Als einziger Orden waren die Unitisten streng religiös (pietistisch) orientiert. Anders als die anderen Orden nahmen sie auch Bürger (Nichtakademiker) und Offiziere auf. Der Ordenseid wurde auf das Evangelium abgelegt. Die Ordenszahl war die heilige Drei.

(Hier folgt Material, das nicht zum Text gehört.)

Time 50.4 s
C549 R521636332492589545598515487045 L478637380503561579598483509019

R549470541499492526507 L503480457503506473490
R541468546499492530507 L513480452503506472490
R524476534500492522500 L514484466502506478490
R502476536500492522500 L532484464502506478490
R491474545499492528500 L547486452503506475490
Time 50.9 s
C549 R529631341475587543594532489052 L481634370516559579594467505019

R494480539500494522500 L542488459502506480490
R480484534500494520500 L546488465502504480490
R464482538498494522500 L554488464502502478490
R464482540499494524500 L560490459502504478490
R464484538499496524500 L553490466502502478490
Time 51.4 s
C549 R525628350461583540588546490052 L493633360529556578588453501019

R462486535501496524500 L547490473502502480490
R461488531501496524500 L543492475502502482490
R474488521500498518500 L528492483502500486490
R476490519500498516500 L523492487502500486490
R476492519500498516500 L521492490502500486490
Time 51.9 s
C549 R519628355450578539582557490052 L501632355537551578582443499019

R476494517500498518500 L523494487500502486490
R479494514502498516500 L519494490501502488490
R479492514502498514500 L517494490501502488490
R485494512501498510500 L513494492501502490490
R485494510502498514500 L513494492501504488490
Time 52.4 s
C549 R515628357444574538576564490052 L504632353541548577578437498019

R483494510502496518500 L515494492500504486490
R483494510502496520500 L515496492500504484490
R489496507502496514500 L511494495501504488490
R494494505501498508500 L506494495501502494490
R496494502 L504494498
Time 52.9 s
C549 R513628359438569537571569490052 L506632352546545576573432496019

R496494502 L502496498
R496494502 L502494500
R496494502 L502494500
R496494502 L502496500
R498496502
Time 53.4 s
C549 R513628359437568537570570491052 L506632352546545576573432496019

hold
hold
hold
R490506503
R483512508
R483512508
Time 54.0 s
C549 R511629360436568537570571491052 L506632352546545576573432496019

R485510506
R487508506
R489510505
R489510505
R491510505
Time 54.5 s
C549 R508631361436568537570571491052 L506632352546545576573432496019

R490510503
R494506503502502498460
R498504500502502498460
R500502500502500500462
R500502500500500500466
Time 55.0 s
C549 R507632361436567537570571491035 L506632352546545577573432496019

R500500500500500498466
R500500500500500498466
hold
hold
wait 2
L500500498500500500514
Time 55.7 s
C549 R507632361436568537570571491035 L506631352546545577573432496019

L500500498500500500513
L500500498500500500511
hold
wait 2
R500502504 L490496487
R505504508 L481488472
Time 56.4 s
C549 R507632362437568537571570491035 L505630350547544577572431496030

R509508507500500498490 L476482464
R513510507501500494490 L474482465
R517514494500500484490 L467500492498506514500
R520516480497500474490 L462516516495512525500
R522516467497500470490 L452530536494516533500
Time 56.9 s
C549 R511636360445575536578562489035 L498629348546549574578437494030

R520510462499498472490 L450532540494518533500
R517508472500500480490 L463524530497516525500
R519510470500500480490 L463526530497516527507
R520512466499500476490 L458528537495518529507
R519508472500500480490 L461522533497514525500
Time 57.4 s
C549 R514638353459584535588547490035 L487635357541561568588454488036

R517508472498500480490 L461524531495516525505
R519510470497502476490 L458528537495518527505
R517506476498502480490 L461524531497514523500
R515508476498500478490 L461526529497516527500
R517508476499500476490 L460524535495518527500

Die Direktion des Ordens lag in den Händen des Logenmeisters und eines freien Ausschusses, der wöchentliche Sitzungen hielt, monatliche Versammlungen der ganzen Gesellschaft veranstaltete und die Mitglieder (auch des Ausschusses) zur Verantwortung zog. Die Ähnlichkeiten in Selbstverständnis und Struktur der heutigen Corps sind unverkennbar.
- Ausschuss
- Logenmeister oder Senior
- Unterlogenmeister oder Subsenior[1]
- Repräsentant[2]
- Ergänzungs-Beamter[3]
- Kassen-Beamter
- Sekretär
- Unterlogenmeister oder Subsenior[1]
Göttingen
Von der „Göttingschen Loge“ (1786 oder 1785) sind ein „Kurtzer Auszug aus der Geschichte und den Gesetzen des Ordens zum Gebrauch bei Receptionen“ und eine Mitgliederliste in der Niedersächsischen Staats- und Universitätsbibliothek Göttingen erhalten.[4] Die Mitgliederliste umfasst 185 Namen.[5]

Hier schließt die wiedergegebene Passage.